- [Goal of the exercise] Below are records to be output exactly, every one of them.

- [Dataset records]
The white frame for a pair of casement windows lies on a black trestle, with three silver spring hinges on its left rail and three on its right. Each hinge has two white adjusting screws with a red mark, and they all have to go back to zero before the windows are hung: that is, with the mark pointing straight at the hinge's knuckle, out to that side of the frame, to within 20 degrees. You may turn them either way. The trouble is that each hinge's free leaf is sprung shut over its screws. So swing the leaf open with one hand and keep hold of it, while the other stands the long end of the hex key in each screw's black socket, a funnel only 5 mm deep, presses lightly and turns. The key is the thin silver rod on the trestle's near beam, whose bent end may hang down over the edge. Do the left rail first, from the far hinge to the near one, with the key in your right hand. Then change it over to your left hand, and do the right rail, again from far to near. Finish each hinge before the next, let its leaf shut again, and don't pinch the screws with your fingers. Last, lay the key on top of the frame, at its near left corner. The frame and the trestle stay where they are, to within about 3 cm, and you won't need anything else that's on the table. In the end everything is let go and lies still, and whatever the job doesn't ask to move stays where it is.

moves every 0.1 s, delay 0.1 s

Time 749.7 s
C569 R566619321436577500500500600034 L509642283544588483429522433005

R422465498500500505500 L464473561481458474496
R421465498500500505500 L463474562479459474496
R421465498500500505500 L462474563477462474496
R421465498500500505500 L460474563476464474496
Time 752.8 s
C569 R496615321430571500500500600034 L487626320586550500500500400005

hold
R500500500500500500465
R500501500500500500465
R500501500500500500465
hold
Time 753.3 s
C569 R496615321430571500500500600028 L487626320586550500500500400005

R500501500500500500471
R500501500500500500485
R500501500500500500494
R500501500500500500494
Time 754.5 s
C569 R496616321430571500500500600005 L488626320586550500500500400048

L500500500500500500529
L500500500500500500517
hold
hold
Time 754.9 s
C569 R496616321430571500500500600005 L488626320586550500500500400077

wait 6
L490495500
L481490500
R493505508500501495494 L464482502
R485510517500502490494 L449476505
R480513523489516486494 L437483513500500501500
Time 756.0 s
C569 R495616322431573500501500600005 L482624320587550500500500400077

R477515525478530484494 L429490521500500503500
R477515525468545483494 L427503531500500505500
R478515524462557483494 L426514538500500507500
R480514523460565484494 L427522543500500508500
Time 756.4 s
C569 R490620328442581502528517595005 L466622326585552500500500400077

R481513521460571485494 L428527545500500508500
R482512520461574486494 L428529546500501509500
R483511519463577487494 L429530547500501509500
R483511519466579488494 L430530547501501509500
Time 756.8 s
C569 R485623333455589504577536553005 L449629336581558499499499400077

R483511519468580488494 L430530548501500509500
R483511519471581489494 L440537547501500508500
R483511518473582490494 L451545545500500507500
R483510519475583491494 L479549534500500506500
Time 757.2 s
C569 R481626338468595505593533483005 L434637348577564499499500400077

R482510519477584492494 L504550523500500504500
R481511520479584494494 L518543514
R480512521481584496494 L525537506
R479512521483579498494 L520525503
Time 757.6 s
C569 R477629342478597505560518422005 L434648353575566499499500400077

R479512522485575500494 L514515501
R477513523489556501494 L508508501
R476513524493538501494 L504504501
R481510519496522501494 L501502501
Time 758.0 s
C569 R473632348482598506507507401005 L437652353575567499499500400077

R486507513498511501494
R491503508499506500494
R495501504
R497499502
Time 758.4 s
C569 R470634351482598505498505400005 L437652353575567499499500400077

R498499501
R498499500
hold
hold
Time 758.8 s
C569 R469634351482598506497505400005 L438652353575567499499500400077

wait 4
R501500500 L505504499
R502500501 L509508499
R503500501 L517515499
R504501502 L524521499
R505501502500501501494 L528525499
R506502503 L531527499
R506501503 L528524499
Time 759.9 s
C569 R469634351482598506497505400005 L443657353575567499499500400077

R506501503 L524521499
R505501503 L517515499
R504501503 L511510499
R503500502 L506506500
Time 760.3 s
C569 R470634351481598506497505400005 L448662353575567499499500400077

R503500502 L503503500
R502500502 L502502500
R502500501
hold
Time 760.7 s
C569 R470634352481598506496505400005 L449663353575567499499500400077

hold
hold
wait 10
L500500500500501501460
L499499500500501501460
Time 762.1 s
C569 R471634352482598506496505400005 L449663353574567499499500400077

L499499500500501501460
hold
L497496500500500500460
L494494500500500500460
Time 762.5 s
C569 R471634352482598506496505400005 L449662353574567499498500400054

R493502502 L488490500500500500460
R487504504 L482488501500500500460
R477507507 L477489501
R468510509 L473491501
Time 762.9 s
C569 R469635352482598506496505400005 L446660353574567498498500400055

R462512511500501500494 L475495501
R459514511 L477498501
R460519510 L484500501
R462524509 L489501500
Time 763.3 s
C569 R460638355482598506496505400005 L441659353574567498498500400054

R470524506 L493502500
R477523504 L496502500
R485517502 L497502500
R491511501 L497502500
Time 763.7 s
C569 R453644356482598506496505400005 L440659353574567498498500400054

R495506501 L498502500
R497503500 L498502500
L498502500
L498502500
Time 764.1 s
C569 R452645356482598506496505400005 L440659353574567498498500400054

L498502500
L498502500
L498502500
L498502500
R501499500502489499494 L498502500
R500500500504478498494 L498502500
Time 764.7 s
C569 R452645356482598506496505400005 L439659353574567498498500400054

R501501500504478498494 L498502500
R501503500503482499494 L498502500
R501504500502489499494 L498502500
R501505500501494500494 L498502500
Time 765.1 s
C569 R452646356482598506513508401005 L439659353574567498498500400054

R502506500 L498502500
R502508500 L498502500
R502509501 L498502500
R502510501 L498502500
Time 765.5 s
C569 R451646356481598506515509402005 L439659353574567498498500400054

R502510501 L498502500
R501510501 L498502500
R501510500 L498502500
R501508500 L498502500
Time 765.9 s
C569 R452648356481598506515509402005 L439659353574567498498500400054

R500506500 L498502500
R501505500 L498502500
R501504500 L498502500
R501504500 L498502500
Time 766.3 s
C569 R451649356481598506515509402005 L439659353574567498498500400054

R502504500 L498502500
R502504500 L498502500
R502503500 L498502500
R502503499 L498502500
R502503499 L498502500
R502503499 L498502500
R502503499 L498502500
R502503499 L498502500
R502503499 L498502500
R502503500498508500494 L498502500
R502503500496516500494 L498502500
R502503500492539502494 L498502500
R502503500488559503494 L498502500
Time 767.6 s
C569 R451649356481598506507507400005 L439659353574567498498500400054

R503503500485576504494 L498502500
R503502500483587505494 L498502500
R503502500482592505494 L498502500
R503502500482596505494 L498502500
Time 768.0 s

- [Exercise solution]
The white frame for a pair of casement windows lies on a black trestle, with three silver spring hinges on its left rail and three on its right. Each hinge has two white adjusting screws with a red mark, and they all have to go back to zero before the windows are hung: that is, with the mark pointing straight at the hinge's knuckle, out to that side of the frame, to within 20 degrees. You may turn them either way. The trouble is that each hinge's free leaf is sprung shut over its screws. So swing the leaf open with one hand and keep hold of it, while the other stands the long end of the hex key in each screw's black socket, a funnel only 5 mm deep, presses lightly and turns. The key is the thin silver rod on the trestle's near beam, whose bent end may hang down over the edge. Do the left rail first, from the far hinge to the near one, with the key in your right hand. Then change it over to your left hand, and do the right rail, again from far to near. Finish each hinge before the next, let its leaf shut again, and don't pinch the screws with your fingers. Last, lay the key on top of the frame, at its near left corner. The frame and the trestle stay where they are, to within about 3 cm, and you won't need anything else that's on the table. In the end everything is let go and lies still, and whatever the job doesn't ask to move stays where it is.

moves every 0.1 s, delay 0.1 s

Time 749.7 s
C569 R566619321436577500500500600034 L509642283544588483429522433005

R422465498500500505500 L464473561481458474496
R421465498500500505500 L463474562479459474496
R421465498500500505500 L462474563477462474496
R421465498500500505500 L460474563476464474496
Time 752.8 s
C569 R496615321430571500500500600034 L487626320586550500500500400005

hold
R500500500500500500465
R500501500500500500465
R500501500500500500465
hold
Time 753.3 s
C569 R496615321430571500500500600028 L487626320586550500500500400005

R500501500500500500471
R500501500500500500485
R500501500500500500494
R500501500500500500494
Time 754.5 s
C569 R496616321430571500500500600005 L488626320586550500500500400048

L500500500500500500529
L500500500500500500517
hold
hold
Time 754.9 s
C569 R496616321430571500500500600005 L488626320586550500500500400077

wait 6
L490495500
L481490500
R493505508500501495494 L464482502
R485510517500502490494 L449476505
R480513523489516486494 L437483513500500501500
Time 756.0 s
C569 R495616322431573500501500600005 L482624320587550500500500400077

R477515525478530484494 L429490521500500503500
R477515525468545483494 L427503531500500505500
R478515524462557483494 L426514538500500507500
R480514523460565484494 L427522543500500508500
Time 756.4 s
C569 R490620328442581502528517595005 L466622326585552500500500400077

R481513521460571485494 L428527545500500508500
R482512520461574486494 L428529546500501509500
R483511519463577487494 L429530547500501509500
R483511519466579488494 L430530547501501509500
Time 756.8 s
C569 R485623333455589504577536553005 L449629336581558499499499400077

R483511519468580488494 L430530548501500509500
R483511519471581489494 L440537547501500508500
R483511518473582490494 L451545545500500507500
R483510519475583491494 L479549534500500506500
Time 757.2 s
C569 R481626338468595505593533483005 L434637348577564499499500400077

R482510519477584492494 L504550523500500504500
R481511520479584494494 L518543514
R480512521481584496494 L525537506
R479512521483579498494 L520525503
Time 757.6 s
C569 R477629342478597505560518422005 L434648353575566499499500400077

R479512522485575500494 L514515501
R477513523489556501494 L508508501
R476513524493538501494 L504504501
R481510519496522501494 L501502501
Time 758.0 s
C569 R473632348482598506507507401005 L437652353575567499499500400077

R486507513498511501494
R491503508499506500494
R495501504
R497499502
Time 758.4 s
C569 R470634351482598505498505400005 L437652353575567499499500400077

R498499501
R498499500
hold
hold
Time 758.8 s
C569 R469634351482598506497505400005 L438652353575567499499500400077

wait 4
R501500500 L505504499
R502500501 L509508499
R503500501 L517515499
R504501502 L524521499
R505501502500501501494 L528525499
R506502503 L531527499
R506501503 L528524499
Time 759.9 s
C569 R469634351482598506497505400005 L443657353575567499499500400077

R506501503 L524521499
R505501503 L517515499
R504501503 L511510499
R503500502 L506506500
Time 760.3 s
C569 R470634351481598506497505400005 L448662353575567499499500400077

R503500502 L503503500
R502500502 L502502500
R502500501
hold
Time 760.7 s
C569 R470634352481598506496505400005 L449663353575567499499500400077

hold
hold
wait 10
L500500500500501501460
L499499500500501501460
Time 762.1 s
C569 R471634352482598506496505400005 L449663353574567499499500400077

L499499500500501501460
hold
L497496500500500500460
L494494500500500500460
Time 762.5 s
C569 R471634352482598506496505400005 L449662353574567499498500400054

R493502502 L488490500500500500460
R487504504 L482488501500500500460
R477507507 L477489501
R468510509 L473491501
Time 762.9 s
C569 R469635352482598506496505400005 L446660353574567498498500400055

R462512511500501500494 L475495501
R459514511 L477498501
R460519510 L484500501
R462524509 L489501500
Time 763.3 s
C569 R460638355482598506496505400005 L441659353574567498498500400054

R470524506 L493502500
R477523504 L496502500
R485517502 L497502500
R491511501 L497502500
Time 763.7 s
C569 R453644356482598506496505400005 L440659353574567498498500400054

R495506501 L498502500
R497503500 L498502500
L498502500
L498502500
Time 764.1 s
C569 R452645356482598506496505400005 L440659353574567498498500400054

L498502500
L498502500
L498502500
L498502500
R501499500502489499494 L498502500
R500500500504478498494 L498502500
Time 764.7 s
C569 R452645356482598506496505400005 L439659353574567498498500400054

R501501500504478498494 L498502500
R501503500503482499494 L498502500
R501504500502489499494 L498502500
R501505500501494500494 L498502500
Time 765.1 s
C569 R452646356482598506513508401005 L439659353574567498498500400054

R502506500 L498502500
R502508500 L498502500
R502509501 L498502500
R502510501 L498502500
Time 765.5 s
C569 R451646356481598506515509402005 L439659353574567498498500400054

R502510501 L498502500
R501510501 L498502500
R501510500 L498502500
R501508500 L498502500
Time 765.9 s
C569 R452648356481598506515509402005 L439659353574567498498500400054

R500506500 L498502500
R501505500 L498502500
R501504500 L498502500
R501504500 L498502500
Time 766.3 s
C569 R451649356481598506515509402005 L439659353574567498498500400054

R502504500 L498502500
R502504500 L498502500
R502503500 L498502500
R502503499 L498502500
R502503499 L498502500
R502503499 L498502500
R502503499 L498502500
R502503499 L498502500
R502503499 L498502500
R502503500498508500494 L498502500
R502503500496516500494 L498502500
R502503500492539502494 L498502500
R502503500488559503494 L498502500
Time 767.6 s
C569 R451649356481598506507507400005 L439659353574567498498500400054

R503503500485576504494 L498502500
R503502500483587505494 L498502500
R503502500482592505494 L498502500
R503502500482596505494 L498502500
Time 768.0 s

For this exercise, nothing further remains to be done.